For steady state [Ca2+] ER measurements, the ERD1 FRET-based recombinant Ca2+ probe was used, as previously described.26 Briefly, cells were plated on 22 mm glass coverslips and, 48 h following transfection, were treated or not with 75 μM CDDP for 24 h. Measurements were carried out on a Zeiss LSM510 META confocal system (Marly le Roy, France). The probe was excited by a 405-nm laser diode, emission spectra were acquired from 420–600 nm and the YFP and CFP signals were obtained by un-mixing the spectrum based on previously registered spectra of separate CFP and YFP proteins, as well as the autofluorescence of non-transfected cells. FRET efficiency, which is the function of the ER luminal [Ca2+] was quantified using the acceptor bleaching method.48 Briefly, after five acquisitions YFP was bleached (at both 488 and 514 nm excitation wavelengths, typically by about 80–90%), followed by acquisition of further five image spectra. Reduction of the YFP signal leads to an increase in the CFP signal, which was normalized to the decrease of YFP intensity during bleaching. The normalized increase of CFP intensity is presented as FRET efficiency (Supplementary Figure S1).

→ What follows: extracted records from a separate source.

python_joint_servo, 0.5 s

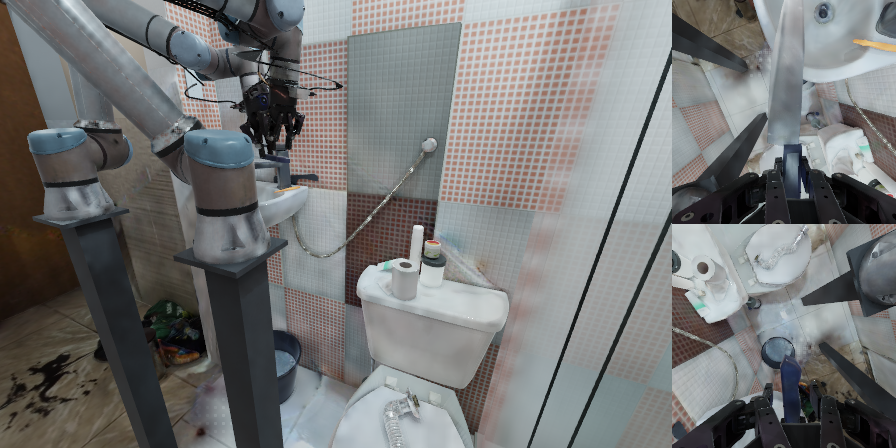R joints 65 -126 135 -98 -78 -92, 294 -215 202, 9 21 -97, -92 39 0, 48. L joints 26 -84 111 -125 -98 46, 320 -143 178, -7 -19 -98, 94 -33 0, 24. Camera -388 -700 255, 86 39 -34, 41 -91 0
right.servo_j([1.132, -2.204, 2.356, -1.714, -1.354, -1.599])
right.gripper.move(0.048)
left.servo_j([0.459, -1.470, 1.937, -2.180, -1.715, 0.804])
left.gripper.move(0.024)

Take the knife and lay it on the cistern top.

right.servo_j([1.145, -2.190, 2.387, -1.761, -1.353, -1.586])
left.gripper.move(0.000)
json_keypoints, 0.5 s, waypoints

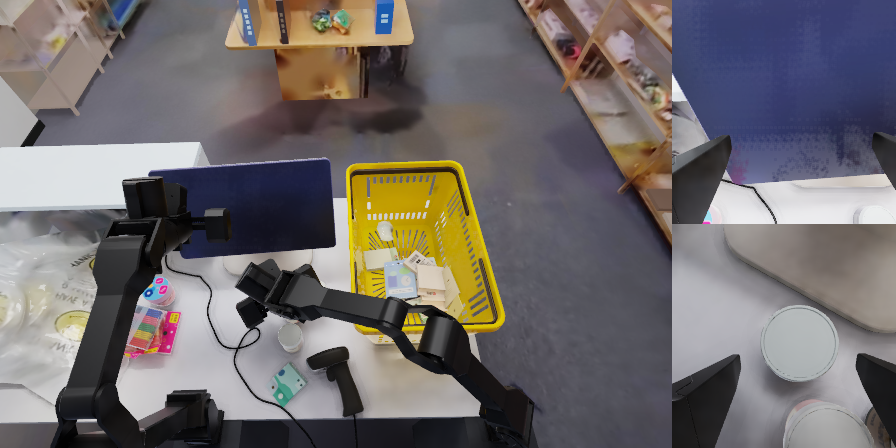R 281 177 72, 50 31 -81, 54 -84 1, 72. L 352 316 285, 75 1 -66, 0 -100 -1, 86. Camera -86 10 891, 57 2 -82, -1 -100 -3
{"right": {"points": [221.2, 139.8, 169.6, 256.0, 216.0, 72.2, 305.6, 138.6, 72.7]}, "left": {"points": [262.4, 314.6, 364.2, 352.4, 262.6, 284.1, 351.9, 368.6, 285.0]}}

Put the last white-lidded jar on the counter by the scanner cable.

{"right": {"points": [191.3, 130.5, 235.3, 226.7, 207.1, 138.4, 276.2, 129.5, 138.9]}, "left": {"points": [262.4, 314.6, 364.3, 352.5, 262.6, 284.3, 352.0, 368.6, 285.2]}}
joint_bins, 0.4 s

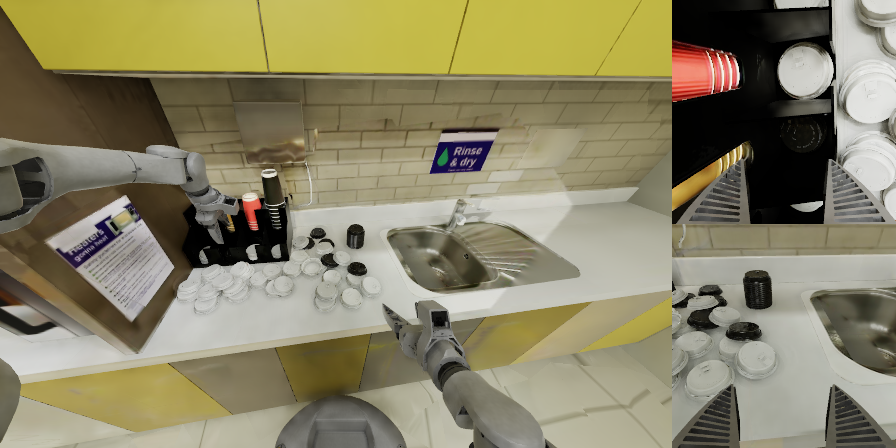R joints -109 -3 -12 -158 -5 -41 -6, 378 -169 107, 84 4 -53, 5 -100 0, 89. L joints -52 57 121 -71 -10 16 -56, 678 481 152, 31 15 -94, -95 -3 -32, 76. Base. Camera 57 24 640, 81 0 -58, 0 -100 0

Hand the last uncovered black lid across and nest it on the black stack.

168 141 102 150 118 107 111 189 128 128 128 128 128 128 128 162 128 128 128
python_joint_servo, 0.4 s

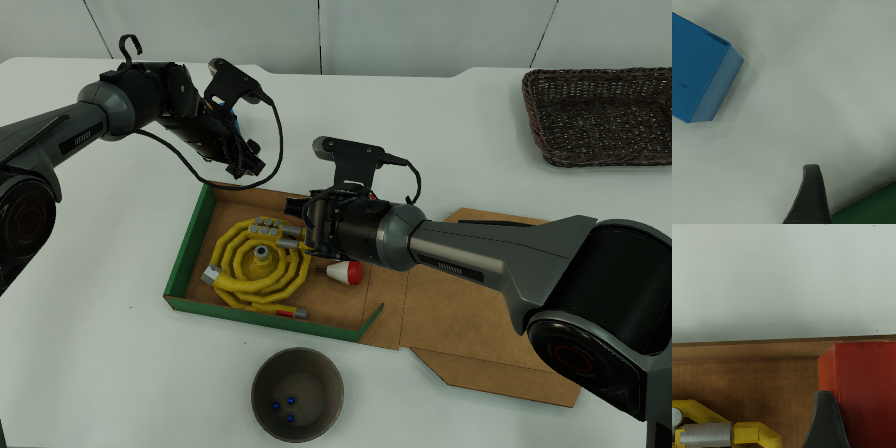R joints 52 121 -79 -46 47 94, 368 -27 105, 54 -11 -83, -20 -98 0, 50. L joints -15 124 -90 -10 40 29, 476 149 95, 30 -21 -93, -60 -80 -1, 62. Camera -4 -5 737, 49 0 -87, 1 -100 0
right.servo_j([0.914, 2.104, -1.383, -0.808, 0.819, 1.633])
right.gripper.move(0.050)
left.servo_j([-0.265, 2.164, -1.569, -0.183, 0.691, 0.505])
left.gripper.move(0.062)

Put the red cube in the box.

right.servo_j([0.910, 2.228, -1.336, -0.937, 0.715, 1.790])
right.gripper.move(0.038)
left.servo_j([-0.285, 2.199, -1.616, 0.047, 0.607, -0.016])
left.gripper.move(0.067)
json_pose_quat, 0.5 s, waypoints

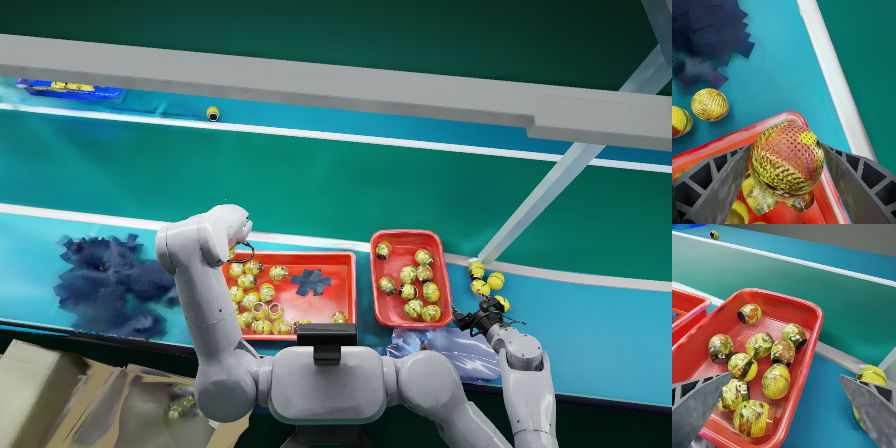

For cytosolic [Ca2+] measurements, A549-WT and R1 cells were seeded in 24-well plates. Cells were loaded with 1 μM Fura-2-AM (Invitrogen) at 37 °C for 20 min. Cells were imaged on Olympus IX71 inverted epifluorescence microscope (Olympus, Hamburg, Germany) fitted with a computer-controlled motorized heated stage (37 °C, Applied Scientific Instrumentation, Eugene, OR, USA), with a × 40 fluorite objective lens (NA 0.6). Images were collected using a Hamamatsu C10600-10B CCD camera (Hamamatsu Corporation, Massy, France), and recorded and analyzed using the Simple PCI 6.6.0.0 software (Hamamatsu Corporation). Excitation illumination was provided by light from a metal halide arc lamp passing through a computer-controlled filter wheel (Prior Scientific, Rockland, MD, USA), using a Fura-2 filter set (71 000, Chroma Technologies, Bellows Falls, VT, USA). Following 10 min of image acquisition to determine baseline Fura-2 fluorescence, 75 μM CDDP was added directly to the appropriate samples, and data were acquired for a further 60 min. Data were acquired at the same time point for each test condition from cells in adjacent wells of the tissue culture plate loaded simultaneously with Fura-2-AM. Statistical significance was assessed through comparison of the background-corrected 340 nm: 380 nm Fura-2 fluorescence ratio of the final 10 frames of the image series using a paired Student’s t-test.

Immunohistology

Forty-two patient lung biopsies from Hospital P Brousse, Villejuif, France and cells from WT and R1 cell lines were analyzed. Immunohistology was performed on 4-μm paraffin-embedded formalin-fixed biopsies or cell pellet sections using anti-PDIA4 (Abcam 82587) and PDIA6 (Abcam 89668) antibodies. Antigen retrieval was obtained by heat at 97 °C in a citrate buffer at pH 6. The revelation system was based on a one-step biotin-free immunoperoxydase stain (Envision, DAKO, Glostrup, Denmark) using 3,3-diamino-benzidine chromogene (DAKO, Glostrup, Denmark) substrate followed by Hemalun counterstaining. Negative controls for each slide were processed concurrently with probed samples by omitting primary antibody.

Statistical analysis

Data were analyzed using Student’s t-test for all pair-wise comparisons of growth rates, and mean responses to the different treatments were tested. Results are presented as the mean±S.D. of three replicate experiments. Significance: *P<0.05; **P<0.01; ***P<0.001.